$29
Please submit your assignment by sharing a Google Colaboratory notebook shared with the instructor by the due date. All code and accompanying written portions should occur within a single notebook.
You are expected to provide written explanations and accompanying images, graphs and visualizations when appropriate. Your code is expected to contain comments and be straightforward to follow for someone knowledgeable in Python.
Some students may want to perform initial development and experimentation on their local machines rather than directly in Google Colaboratory. This is totally fine, but when finished, you should copy over your final result into Google Colaboratory.
Problem 1
In this first first problem, you will work with GeoTIFF and GeoJSON files, and use GDAL to manipulate geospatial data. You will also use the Python scientific stack to implement simple image processing algorithms, composite (e.g. temporal) operations and remote sensing indices from band data.
For this problem, you will be analyzing and processing imagery from Sentinel 2 (L1C, Top of Atmosphere) taken over the greater Santa Fe metro area from 2019 to 2020. Each GeoTIFF file contains seven bands [red, green, blue, nir, swir1, swir2, alpha]. Upon examination of this dataset, you will notice that the resolution and coordinate reference system of each file does not match.
There is a zip file that contains the contents of this dataset, called s2_santafe.zip.

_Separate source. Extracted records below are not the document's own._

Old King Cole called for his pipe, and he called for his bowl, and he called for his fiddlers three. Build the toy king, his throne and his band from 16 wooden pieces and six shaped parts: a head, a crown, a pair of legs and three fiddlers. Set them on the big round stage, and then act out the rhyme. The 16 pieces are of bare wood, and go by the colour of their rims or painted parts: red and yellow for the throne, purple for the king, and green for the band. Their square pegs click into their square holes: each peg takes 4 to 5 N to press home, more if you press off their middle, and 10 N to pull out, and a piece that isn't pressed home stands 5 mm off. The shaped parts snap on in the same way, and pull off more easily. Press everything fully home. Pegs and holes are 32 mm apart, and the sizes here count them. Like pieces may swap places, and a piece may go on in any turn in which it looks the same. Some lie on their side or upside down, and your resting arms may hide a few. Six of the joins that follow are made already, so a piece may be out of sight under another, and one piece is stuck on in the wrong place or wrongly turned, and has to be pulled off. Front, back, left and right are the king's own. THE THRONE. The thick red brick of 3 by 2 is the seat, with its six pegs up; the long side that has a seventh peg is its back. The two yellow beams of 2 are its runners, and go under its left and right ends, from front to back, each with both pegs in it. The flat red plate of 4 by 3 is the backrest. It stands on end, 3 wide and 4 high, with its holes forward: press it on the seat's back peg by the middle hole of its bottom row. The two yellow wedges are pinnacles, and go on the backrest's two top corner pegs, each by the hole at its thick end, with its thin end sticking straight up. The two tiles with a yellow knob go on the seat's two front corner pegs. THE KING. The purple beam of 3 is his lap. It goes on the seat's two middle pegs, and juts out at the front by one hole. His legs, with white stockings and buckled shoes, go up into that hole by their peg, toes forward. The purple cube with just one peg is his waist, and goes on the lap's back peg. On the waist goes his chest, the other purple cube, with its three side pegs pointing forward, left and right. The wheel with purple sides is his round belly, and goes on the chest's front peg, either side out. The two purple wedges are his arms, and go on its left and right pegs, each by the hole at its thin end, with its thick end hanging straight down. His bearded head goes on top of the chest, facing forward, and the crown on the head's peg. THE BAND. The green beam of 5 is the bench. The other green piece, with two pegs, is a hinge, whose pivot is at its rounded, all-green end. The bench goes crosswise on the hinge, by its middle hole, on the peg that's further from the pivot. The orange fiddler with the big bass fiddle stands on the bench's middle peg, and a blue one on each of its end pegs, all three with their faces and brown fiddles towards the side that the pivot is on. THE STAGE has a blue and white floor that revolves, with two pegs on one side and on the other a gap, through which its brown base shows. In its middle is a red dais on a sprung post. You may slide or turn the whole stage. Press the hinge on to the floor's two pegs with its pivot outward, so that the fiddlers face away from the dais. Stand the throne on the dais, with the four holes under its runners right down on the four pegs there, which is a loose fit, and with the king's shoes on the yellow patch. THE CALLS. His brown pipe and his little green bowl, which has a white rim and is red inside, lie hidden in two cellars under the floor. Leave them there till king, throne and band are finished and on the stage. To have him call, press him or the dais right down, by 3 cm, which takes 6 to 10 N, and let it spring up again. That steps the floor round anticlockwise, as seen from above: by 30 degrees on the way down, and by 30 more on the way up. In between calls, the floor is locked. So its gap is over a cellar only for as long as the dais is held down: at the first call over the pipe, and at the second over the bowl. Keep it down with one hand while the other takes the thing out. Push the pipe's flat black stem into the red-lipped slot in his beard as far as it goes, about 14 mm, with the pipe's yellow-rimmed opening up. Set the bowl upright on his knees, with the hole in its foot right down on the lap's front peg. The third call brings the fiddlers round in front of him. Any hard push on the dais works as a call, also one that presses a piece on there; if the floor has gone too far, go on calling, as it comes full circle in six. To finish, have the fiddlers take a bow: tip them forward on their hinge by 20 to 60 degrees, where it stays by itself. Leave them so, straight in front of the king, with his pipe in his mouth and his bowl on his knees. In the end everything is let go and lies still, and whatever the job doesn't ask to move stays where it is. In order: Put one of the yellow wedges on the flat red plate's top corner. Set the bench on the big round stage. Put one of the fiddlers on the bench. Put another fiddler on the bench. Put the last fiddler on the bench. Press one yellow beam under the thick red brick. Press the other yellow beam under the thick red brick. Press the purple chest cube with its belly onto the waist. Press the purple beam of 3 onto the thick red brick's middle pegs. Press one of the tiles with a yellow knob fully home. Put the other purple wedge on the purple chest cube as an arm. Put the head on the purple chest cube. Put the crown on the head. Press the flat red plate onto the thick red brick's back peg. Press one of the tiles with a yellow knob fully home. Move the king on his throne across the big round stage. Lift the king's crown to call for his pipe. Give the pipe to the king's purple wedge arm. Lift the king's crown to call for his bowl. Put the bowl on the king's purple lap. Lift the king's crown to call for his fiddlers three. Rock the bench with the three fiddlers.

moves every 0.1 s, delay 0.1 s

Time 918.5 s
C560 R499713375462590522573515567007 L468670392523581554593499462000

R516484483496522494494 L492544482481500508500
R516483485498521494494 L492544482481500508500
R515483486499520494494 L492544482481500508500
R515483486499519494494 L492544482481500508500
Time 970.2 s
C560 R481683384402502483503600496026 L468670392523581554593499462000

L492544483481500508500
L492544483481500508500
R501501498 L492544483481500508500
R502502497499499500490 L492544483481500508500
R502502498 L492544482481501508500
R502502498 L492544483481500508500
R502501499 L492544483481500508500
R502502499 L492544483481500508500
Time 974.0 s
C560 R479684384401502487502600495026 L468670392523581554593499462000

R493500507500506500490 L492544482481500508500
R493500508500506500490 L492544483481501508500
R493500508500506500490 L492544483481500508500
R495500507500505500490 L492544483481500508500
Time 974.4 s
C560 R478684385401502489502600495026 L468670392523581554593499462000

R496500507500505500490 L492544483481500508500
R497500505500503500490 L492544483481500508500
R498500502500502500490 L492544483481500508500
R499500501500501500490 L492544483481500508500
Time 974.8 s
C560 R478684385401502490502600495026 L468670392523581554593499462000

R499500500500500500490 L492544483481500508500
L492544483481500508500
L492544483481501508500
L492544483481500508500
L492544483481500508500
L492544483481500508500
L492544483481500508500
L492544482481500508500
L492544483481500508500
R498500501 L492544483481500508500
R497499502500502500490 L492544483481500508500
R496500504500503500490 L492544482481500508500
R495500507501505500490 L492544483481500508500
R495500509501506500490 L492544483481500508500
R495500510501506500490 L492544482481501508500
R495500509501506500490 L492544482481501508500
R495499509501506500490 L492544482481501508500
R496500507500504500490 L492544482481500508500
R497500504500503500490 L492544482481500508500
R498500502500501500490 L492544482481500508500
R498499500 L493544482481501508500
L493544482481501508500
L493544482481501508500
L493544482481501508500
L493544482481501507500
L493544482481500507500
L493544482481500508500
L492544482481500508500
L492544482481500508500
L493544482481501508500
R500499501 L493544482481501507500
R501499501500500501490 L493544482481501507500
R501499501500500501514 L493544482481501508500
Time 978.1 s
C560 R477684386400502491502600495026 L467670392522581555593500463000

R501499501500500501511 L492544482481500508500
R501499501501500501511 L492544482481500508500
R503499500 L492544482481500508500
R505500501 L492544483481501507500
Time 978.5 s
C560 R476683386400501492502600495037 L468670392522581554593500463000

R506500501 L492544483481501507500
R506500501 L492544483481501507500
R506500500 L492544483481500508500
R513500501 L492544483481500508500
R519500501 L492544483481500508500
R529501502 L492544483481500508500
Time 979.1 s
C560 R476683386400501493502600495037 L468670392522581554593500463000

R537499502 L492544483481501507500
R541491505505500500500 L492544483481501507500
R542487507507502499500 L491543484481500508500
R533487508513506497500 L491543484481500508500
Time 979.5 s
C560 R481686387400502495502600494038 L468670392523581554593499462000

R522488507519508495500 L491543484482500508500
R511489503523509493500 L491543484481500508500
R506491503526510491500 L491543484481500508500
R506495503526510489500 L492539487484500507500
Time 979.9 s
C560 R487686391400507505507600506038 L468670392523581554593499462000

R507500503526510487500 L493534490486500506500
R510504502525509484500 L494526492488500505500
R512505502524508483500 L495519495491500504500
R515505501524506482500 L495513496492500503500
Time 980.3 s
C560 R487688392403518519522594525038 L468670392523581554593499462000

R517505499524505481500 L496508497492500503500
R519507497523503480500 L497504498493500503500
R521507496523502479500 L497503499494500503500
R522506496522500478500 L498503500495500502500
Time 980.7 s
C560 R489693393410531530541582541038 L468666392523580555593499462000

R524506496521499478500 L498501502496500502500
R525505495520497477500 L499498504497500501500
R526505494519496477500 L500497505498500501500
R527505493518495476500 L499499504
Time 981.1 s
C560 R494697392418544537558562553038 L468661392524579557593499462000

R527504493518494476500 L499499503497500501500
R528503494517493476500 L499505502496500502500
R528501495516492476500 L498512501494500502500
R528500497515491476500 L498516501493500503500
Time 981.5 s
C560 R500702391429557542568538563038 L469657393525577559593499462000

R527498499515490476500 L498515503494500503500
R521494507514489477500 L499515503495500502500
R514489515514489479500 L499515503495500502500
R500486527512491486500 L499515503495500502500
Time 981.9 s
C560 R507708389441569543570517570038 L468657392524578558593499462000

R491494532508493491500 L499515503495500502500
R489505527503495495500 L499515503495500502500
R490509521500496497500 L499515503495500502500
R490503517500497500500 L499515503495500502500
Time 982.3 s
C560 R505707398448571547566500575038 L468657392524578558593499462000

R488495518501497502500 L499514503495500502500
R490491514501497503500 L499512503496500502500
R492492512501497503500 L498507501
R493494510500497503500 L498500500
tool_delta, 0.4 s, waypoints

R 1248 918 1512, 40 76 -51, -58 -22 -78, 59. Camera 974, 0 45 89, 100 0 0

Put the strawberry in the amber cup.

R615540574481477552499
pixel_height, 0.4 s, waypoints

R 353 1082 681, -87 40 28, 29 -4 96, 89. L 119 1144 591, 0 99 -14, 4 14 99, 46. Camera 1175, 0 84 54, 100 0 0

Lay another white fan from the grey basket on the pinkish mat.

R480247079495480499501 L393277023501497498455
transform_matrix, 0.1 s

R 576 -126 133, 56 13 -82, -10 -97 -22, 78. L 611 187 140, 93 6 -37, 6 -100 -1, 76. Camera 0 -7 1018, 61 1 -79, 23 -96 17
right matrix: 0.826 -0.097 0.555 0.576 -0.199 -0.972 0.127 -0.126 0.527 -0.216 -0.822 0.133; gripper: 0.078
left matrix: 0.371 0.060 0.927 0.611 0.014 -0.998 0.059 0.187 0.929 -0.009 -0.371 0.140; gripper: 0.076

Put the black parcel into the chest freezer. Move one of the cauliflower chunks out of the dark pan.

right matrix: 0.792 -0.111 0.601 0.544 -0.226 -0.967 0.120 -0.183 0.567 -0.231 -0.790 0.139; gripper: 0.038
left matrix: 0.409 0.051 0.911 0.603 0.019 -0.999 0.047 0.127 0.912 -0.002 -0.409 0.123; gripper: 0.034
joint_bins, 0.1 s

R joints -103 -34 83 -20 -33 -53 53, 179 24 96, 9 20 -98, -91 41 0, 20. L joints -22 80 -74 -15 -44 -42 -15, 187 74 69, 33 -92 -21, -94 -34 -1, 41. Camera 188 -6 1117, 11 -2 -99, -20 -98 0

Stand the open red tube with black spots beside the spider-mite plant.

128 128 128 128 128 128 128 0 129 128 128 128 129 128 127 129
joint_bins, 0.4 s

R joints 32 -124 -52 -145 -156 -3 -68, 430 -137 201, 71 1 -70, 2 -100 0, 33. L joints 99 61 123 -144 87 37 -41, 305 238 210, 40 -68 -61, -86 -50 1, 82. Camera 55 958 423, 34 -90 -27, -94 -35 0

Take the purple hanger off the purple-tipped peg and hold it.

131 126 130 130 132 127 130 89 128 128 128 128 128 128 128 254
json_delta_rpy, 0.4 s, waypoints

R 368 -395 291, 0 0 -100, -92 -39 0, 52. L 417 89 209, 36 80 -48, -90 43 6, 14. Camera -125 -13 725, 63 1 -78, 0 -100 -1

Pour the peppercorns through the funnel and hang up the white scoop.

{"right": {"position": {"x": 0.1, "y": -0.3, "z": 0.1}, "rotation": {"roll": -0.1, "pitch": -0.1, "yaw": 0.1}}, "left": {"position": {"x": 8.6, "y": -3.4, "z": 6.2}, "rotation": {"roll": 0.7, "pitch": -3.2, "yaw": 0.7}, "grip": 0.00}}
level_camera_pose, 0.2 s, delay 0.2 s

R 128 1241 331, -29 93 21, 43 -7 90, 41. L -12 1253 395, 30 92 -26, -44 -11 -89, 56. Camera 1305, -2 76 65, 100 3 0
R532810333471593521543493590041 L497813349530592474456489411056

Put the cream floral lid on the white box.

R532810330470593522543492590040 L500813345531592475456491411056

Task 1 - Align the dataset
For the first part of this problem, you are asked to create a spatially aligned dataset from the provided dataset. Specifically, every file in your output dataset should be at the same resolution, coordinate reference system and spatial extent. I would recommend projecting all your images to UTM. Your code should take the provided input dataset and write out the output dataset. If using GDAL on the command line rather than with the Python bindings, your code can be a bash script or the accompanying equivalent in Python.
There is a GeoJSON file that contains the spatial extent that each image in your output dataset should match, called santafe_crop.geojson.
Task 2 - Analyze the dataset
Once you have created an aligned dataset, you will perform some analysis on this dataset.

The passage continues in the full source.